Making the remaining letters lowercase is easily accomplished by preceding the awk command with a tr command:

echo 'aBcD EfGh ijkl MNOP' | tr [A-Z] [a-z] | awk '{for (i=1;i <= NF;i++) {sub(".",substr(toupper($i),1,1),$i)} print}' --> Abcd Efgh Ijkl Mnop

However, in the interest of learning more about awk, I wanted to change the case of all but the first letter to lowercase with a similar awk construct. I used the regular expression \B[A-Za-z]+ to match all letters of a word but the first, and the awk command substr(tolower($i),2) to provide those same letters in lowercase, as follows:

echo 'ABCD EFGH IJKL MNOP' | awk '{for (i=1;i <= NF;i++) {sub("\B[A-Za-z]+",substr(tolower($i),2),$i)} print}' --> Abcd EFGH IJKL MNOP

Notice that the first word converted properly, but the remaining words are left unchanged.
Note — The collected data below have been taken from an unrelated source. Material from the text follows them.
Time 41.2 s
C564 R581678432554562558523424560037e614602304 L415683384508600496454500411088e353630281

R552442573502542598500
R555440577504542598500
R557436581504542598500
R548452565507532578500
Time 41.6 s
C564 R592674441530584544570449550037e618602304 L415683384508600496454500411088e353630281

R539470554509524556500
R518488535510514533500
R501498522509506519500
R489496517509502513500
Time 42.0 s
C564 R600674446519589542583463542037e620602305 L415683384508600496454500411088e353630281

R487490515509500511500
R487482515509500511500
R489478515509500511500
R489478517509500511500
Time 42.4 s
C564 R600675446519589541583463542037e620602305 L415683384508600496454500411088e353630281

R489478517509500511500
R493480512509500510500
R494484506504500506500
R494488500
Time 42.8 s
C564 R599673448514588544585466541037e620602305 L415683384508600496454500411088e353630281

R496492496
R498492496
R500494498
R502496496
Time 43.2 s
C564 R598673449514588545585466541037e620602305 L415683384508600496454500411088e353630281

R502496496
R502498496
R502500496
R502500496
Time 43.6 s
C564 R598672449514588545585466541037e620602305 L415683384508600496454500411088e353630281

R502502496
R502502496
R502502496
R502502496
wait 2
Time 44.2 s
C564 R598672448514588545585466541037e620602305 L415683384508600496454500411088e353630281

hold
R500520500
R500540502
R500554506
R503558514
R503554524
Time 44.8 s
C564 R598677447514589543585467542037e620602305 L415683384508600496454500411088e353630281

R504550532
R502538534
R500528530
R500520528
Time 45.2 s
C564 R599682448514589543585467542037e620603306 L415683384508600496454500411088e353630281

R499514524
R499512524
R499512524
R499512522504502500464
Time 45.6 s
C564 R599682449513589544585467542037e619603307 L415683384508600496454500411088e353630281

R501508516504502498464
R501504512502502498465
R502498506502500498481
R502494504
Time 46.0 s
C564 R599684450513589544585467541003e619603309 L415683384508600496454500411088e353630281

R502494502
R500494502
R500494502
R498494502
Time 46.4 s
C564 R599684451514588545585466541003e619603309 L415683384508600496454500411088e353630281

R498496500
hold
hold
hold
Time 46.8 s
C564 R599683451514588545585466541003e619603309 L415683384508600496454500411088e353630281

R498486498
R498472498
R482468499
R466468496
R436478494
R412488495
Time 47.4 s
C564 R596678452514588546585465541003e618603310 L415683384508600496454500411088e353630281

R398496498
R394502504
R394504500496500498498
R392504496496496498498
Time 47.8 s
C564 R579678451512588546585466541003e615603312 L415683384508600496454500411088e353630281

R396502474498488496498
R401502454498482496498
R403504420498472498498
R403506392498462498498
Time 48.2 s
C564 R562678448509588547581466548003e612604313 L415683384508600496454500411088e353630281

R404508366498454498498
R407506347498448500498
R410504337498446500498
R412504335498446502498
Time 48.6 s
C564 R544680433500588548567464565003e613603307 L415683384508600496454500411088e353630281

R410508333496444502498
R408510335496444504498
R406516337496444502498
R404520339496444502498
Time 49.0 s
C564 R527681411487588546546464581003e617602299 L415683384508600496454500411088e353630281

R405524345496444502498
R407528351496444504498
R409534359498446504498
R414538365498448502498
I would be very grateful for an explanation of why the remaining words did not convert properly and how to get them to do so.

scolfax
  • 710
  • 2
  • 6
  • 17
  • you can find the solution [here](http://theunixshell.blogspot.com/2013/01/caplitalizechange-to-uppercase-first.html) – Vijay Jan 03 '13 at 13:40
  • Although I was trying to solve the problem with `awk`, thank you for the link to a nice `perl` solution. – scolfax Jan 03 '13 at 14:20

4 Answers4

10

The issue is that \B (zero-width non-word boundary) only seems to match at the beginning of the line, so $1 works but $2 and following fields do not match the regex, so they are not substituted and remain uppercase. Not sure why \B doesn't match except for the first field... B should match anywhere within any word:

echo 'ABCD EFGH IJKL MNOP' | awk '{for (i=1; i<=NF; ++i) { print match($i, /\B/); }}'
2   # \B matches ABCD at 2nd character as expected
0   # no match for EFGH
0   # no match for IJKL
0   # no match for MNOP

Anyway to achieve your result (capitalize only the first character of the line), you can operate on $0 (the whole line) instead of using a for loop:

echo 'ABCD EFGH IJKL MNOP' | awk '{print toupper(substr($0,1,1)) tolower(substr($0,2)) }'

Or if you still wanted to capitalize each word separately but with awk only:

awk '{for (i=1; i<=NF; ++i) { $i=toupper(substr($i,1,1)) tolower(substr($i,2)); } print }'
Anders Johansson
  • 3,926
  • 19
  • 19
  • Thank you for showing that `\B` unfortunately only operates at the beginning of the line. With your suggested construct without the `for` loop, the first word changed case as desired but the remainder became lowercase: Abcd efgh ijkl mnop – scolfax Jan 03 '13 at 14:01
  • @scolfax, yes at first I interpreted your request "I wanted to change the case of all but the first letter to lowercase" as all letters of the *line*. But I also provided a second construct below, in case you wanted to uppercase the first letter of each *word* instead. – Anders Johansson Jan 03 '13 at 14:05
  • That did it! Simpler than using the `sub` command. Thank you very much. I've been a `grep` and `sed` person for some time, but it's finally time to dive into `awk`! – scolfax Jan 03 '13 at 14:18
4

When matching regex using the sub() function or others (like gsub() etc), it's best used in the following form:

sub(/regex/, replacement, target)

This is different from what you have:

sub("regex", replacement, target)

So your command becomes:

awk '{ for (i=1;i<=NF;i++) sub(/\B\w+/, substr(tolower($i),2), $i) }1'

Results:

Abcd Efgh Ijkl Mnop

This article on String Functions maybe worth a read. HTH.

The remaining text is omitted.